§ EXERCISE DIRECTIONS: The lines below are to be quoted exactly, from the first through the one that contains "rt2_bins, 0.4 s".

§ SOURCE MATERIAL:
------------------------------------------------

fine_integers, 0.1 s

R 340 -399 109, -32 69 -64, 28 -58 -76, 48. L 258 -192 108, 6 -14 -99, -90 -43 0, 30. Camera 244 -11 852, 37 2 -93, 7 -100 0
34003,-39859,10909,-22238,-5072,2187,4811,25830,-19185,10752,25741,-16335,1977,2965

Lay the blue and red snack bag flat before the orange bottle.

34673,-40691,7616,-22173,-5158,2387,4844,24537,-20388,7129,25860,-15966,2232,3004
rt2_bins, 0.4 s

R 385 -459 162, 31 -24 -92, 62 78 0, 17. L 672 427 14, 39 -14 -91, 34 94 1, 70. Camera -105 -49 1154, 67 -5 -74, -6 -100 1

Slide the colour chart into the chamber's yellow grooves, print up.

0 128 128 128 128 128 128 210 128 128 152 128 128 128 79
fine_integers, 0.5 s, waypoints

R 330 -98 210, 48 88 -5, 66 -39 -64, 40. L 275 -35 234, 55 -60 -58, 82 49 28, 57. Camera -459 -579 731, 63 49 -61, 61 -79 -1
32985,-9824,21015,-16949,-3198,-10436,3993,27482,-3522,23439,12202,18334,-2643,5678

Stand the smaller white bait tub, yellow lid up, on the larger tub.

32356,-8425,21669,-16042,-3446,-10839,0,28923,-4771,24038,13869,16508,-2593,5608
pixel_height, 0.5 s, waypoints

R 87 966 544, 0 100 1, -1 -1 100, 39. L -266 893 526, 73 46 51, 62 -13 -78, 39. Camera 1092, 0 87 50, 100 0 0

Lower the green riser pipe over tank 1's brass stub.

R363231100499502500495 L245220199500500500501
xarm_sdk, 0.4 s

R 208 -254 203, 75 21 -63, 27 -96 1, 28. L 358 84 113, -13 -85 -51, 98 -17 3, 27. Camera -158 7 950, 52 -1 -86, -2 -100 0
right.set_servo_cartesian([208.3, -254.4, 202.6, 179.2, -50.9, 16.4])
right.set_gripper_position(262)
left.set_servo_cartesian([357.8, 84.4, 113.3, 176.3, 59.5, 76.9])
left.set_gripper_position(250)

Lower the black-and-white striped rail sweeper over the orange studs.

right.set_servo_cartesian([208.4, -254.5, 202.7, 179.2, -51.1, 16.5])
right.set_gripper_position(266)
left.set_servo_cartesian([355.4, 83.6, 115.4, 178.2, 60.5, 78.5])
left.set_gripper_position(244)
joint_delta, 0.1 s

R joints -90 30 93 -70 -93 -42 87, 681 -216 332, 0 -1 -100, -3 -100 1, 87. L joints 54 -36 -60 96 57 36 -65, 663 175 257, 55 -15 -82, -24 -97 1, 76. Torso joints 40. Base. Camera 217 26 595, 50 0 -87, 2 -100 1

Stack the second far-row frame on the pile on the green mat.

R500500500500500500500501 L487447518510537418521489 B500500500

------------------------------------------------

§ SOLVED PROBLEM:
fine_integers, 0.1 s

R 340 -399 109, -32 69 -64, 28 -58 -76, 48. L 258 -192 108, 6 -14 -99, -90 -43 0, 30. Camera 244 -11 852, 37 2 -93, 7 -100 0
34003,-39859,10909,-22238,-5072,2187,4811,25830,-19185,10752,25741,-16335,1977,2965

Lay the blue and red snack bag flat before the orange bottle.

34673,-40691,7616,-22173,-5158,2387,4844,24537,-20388,7129,25860,-15966,2232,3004
rt2_bins, 0.4 s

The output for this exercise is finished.